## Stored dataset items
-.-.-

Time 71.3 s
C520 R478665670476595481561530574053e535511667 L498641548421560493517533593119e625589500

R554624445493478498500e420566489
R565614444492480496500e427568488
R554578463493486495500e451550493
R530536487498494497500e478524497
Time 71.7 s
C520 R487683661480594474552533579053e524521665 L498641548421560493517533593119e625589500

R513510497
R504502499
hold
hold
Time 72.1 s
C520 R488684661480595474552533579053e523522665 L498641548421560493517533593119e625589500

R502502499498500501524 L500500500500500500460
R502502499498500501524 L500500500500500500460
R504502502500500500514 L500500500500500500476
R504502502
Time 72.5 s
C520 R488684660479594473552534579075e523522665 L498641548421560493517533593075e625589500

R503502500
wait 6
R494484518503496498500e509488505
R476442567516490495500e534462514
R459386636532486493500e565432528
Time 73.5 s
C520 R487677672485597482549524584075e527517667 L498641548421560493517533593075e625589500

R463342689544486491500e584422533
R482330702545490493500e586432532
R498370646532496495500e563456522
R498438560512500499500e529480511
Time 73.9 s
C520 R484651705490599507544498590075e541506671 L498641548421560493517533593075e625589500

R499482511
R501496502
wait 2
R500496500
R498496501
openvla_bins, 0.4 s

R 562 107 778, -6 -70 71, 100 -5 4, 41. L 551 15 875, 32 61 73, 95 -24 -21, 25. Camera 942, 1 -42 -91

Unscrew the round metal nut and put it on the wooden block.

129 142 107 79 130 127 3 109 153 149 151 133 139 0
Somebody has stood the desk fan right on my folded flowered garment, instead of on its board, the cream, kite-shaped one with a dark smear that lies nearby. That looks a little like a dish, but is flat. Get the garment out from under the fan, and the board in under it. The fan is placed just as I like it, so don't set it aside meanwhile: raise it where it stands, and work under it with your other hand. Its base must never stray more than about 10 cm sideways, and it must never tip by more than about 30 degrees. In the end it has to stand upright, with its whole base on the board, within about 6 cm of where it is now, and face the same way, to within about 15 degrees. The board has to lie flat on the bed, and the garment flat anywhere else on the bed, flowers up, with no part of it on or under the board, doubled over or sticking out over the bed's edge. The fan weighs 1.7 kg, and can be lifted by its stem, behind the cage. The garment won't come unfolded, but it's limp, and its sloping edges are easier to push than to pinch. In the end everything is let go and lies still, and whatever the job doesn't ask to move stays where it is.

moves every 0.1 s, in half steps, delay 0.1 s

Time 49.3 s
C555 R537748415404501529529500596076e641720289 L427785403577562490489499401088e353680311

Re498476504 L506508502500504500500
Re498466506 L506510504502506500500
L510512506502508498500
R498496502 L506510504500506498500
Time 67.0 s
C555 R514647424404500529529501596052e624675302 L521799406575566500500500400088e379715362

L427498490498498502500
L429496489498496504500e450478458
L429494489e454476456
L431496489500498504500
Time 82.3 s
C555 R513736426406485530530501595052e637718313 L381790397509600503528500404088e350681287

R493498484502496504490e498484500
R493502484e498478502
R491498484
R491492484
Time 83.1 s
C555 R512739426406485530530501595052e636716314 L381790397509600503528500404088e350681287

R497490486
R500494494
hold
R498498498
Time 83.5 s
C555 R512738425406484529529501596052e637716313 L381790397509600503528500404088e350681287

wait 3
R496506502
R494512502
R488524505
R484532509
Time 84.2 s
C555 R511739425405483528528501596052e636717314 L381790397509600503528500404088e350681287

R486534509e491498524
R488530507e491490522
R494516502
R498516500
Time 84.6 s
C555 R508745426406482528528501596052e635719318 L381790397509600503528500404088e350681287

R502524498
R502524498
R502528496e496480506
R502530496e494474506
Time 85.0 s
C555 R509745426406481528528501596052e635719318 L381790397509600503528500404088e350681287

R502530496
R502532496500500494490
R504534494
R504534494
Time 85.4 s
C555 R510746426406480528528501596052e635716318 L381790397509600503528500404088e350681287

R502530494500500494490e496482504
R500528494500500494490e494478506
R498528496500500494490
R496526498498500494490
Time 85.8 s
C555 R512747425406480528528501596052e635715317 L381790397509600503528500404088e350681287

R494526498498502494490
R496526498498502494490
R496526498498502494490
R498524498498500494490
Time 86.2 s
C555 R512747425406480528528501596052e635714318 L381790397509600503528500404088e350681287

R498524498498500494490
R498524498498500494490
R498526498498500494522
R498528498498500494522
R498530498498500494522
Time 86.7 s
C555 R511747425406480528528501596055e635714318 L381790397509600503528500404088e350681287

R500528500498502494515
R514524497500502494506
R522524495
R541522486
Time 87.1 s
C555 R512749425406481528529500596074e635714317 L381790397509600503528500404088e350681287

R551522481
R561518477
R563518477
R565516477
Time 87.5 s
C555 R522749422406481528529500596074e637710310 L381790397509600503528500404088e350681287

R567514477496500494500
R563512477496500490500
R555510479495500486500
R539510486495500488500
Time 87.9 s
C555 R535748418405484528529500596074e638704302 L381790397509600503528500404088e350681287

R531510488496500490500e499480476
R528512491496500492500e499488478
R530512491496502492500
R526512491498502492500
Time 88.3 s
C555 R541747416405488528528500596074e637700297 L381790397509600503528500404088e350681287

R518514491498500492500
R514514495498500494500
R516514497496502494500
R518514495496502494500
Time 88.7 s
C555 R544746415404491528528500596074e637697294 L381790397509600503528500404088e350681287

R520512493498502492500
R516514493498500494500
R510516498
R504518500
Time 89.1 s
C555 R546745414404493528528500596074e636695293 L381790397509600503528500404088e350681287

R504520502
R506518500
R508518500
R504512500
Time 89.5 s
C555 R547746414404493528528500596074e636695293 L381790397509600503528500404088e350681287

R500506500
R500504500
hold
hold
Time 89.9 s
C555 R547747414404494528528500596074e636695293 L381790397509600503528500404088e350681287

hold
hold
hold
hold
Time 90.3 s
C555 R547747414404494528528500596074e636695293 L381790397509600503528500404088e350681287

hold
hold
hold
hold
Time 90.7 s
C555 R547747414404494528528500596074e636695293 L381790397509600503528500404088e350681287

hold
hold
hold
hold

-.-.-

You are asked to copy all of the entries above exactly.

Time 71.3 s
C520 R478665670476595481561530574053e535511667 L498641548421560493517533593119e625589500

R554624445493478498500e420566489
R565614444492480496500e427568488
R554578463493486495500e451550493
R530536487498494497500e478524497
Time 71.7 s
C520 R487683661480594474552533579053e524521665 L498641548421560493517533593119e625589500

R513510497
R504502499
hold
hold
Time 72.1 s
C520 R488684661480595474552533579053e523522665 L498641548421560493517533593119e625589500

R502502499498500501524 L500500500500500500460
R502502499498500501524 L500500500500500500460
R504502502500500500514 L500500500500500500476
R504502502
Time 72.5 s
C520 R488684660479594473552534579075e523522665 L498641548421560493517533593075e625589500

R503502500
wait 6
R494484518503496498500e509488505
R476442567516490495500e534462514
R459386636532486493500e565432528
Time 73.5 s
C520 R487677672485597482549524584075e527517667 L498641548421560493517533593075e625589500

R463342689544486491500e584422533
R482330702545490493500e586432532
R498370646532496495500e563456522
R498438560512500499500e529480511
Time 73.9 s
C520 R484651705490599507544498590075e541506671 L498641548421560493517533593075e625589500

R499482511
R501496502
wait 2
R500496500
R498496501
openvla_bins, 0.4 s

R 562 107 778, -6 -70 71, 100 -5 4, 41. L 551 15 875, 32 61 73, 95 -24 -21, 25. Camera 942, 1 -42 -91

Unscrew the round metal nut and put it on the wooden block.

129 142 107 79 130 127 3 109 153 149 151 133 139 0
Somebody has stood the desk fan right on my folded flowered garment, instead of on its board, the cream, kite-shaped one with a dark smear that lies nearby. That looks a little like a dish, but is flat. Get the garment out from under the fan, and the board in under it. The fan is placed just as I like it, so don't set it aside meanwhile: raise it where it stands, and work under it with your other hand. Its base must never stray more than about 10 cm sideways, and it must never tip by more than about 30 degrees. In the end it has to stand upright, with its whole base on the board, within about 6 cm of where it is now, and face the same way, to within about 15 degrees. The board has to lie flat on the bed, and the garment flat anywhere else on the bed, flowers up, with no part of it on or under the board, doubled over or sticking out over the bed's edge. The fan weighs 1.7 kg, and can be lifted by its stem, behind the cage. The garment won't come unfolded, but it's limp, and its sloping edges are easier to push than to pinch. In the end everything is let go and lies still, and whatever the job doesn't ask to move stays where it is.

moves every 0.1 s, in half steps, delay 0.1 s

Time 49.3 s
C555 R537748415404501529529500596076e641720289 L427785403577562490489499401088e353680311

Re498476504 L506508502500504500500
Re498466506 L506510504502506500500
L510512506502508498500
R498496502 L506510504500506498500
Time 67.0 s
C555 R514647424404500529529501596052e624675302 L521799406575566500500500400088e379715362

L427498490498498502500
L429496489498496504500e450478458
L429494489e454476456
L431496489500498504500
Time 82.3 s
C555 R513736426406485530530501595052e637718313 L381790397509600503528500404088e350681287

R493498484502496504490e498484500
R493502484e498478502
R491498484
R491492484
Time 83.1 s
C555 R512739426406485530530501595052e636716314 L381790397509600503528500404088e350681287

R497490486
R500494494
hold
R498498498
Time 83.5 s
C555 R512738425406484529529501596052e637716313 L381790397509600503528500404088e350681287

wait 3
R496506502
R494512502
R488524505
R484532509
Time 84.2 s
C555 R511739425405483528528501596052e636717314 L381790397509600503528500404088e350681287

R486534509e491498524
R488530507e491490522
R494516502
R498516500
Time 84.6 s
C555 R508745426406482528528501596052e635719318 L381790397509600503528500404088e350681287

R502524498
R502524498
R502528496e496480506
R502530496e494474506
Time 85.0 s
C555 R509745426406481528528501596052e635719318 L381790397509600503528500404088e350681287

R502530496
R502532496500500494490
R504534494
R504534494
Time 85.4 s
C555 R510746426406480528528501596052e635716318 L381790397509600503528500404088e350681287

R502530494500500494490e496482504
R500528494500500494490e494478506
R498528496500500494490
R496526498498500494490
Time 85.8 s
C555 R512747425406480528528501596052e635715317 L381790397509600503528500404088e350681287

R494526498498502494490
R496526498498502494490
R496526498498502494490
R498524498498500494490
Time 86.2 s
C555 R512747425406480528528501596052e635714318 L381790397509600503528500404088e350681287

R498524498498500494490
R498524498498500494490
R498526498498500494522
R498528498498500494522
R498530498498500494522
Time 86.7 s
C555 R511747425406480528528501596055e635714318 L381790397509600503528500404088e350681287

R500528500498502494515
R514524497500502494506
R522524495
R541522486
Time 87.1 s
C555 R512749425406481528529500596074e635714317 L381790397509600503528500404088e350681287

R551522481
R561518477
R563518477
R565516477
Time 87.5 s
C555 R522749422406481528529500596074e637710310 L381790397509600503528500404088e350681287

R567514477496500494500
R563512477496500490500
R555510479495500486500
R539510486495500488500
Time 87.9 s
C555 R535748418405484528529500596074e638704302 L381790397509600503528500404088e350681287

R531510488496500490500e499480476
R528512491496500492500e499488478
R530512491496502492500
R526512491498502492500
Time 88.3 s
C555 R541747416405488528528500596074e637700297 L381790397509600503528500404088e350681287

R518514491498500492500
R514514495498500494500
R516514497496502494500
R518514495496502494500
Time 88.7 s
C555 R544746415404491528528500596074e637697294 L381790397509600503528500404088e350681287

R520512493498502492500
R516514493498500494500
R510516498
R504518500
Time 89.1 s
C555 R546745414404493528528500596074e636695293 L381790397509600503528500404088e350681287

R504520502
R506518500
R508518500
R504512500
Time 89.5 s
C555 R547746414404493528528500596074e636695293 L381790397509600503528500404088e350681287

R500506500
R500504500
hold
hold
Time 89.9 s
C555 R547747414404494528528500596074e636695293 L381790397509600503528500404088e350681287

hold
hold
hold
hold
Time 90.3 s
C555 R547747414404494528528500596074e636695293 L381790397509600503528500404088e350681287

hold
hold
hold
hold
Time 90.7 s
C555 R547747414404494528528500596074e636695293 L381790397509600503528500404088e350681287

hold
hold
hold
hold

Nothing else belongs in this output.